2)  Wandering:  Wandering (or elopement) is an issue that affects around half of children with ASD, as well as many people with Alzheimer’s and dementia.  There are substantial costs involved with search efforts that often require emergency personnel.  There are also promising technologies, such as smartphones, GPS, and Bluetooth, which can help with tracking these individuals.  
 Would you support efforts to:
  • better understand the extent of the wandering problem in Utah
  • promote training for emergency personnel 
  • identify technological solutions and help make them affordable for caregivers
George Chapman:

Wandering should not be a problem with cellphone and watch band locators. Maybe a charity that offers such a solution. When my father and mother had that issue, we used cellphones to keep an eye on them.
3) Housing and Employment:  When autistic people transition out of the public school system, many of them need help with housing and employment.  According to the 2013 Annual Report of the Utah Division of Services for People with Disabilities, over 5,000 Utahns received services, and 80% of them had an intellectual disability.  Another 1,892 Utahns are on the waiting list.
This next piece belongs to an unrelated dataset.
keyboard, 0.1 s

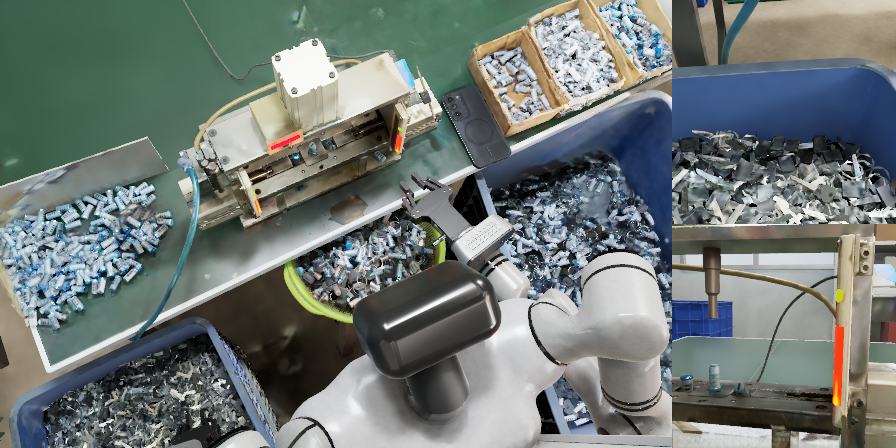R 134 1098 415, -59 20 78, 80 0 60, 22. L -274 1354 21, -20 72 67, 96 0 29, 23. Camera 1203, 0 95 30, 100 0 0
Would you support steps to improve housing and employment opportunities for individuals with autism?
George Chapman:
I would support steps to improve housing and employment opportunities.
In short, I will look to Sen. Shiozawa for direction on these issues.  I agree with his opinions.  I do believe that cost to society can be significantly decreased with proper and effective education at an early age.  My daughter's teaching experience proves it.

You can Google chapman4senate2 to see more of my opinions and issues.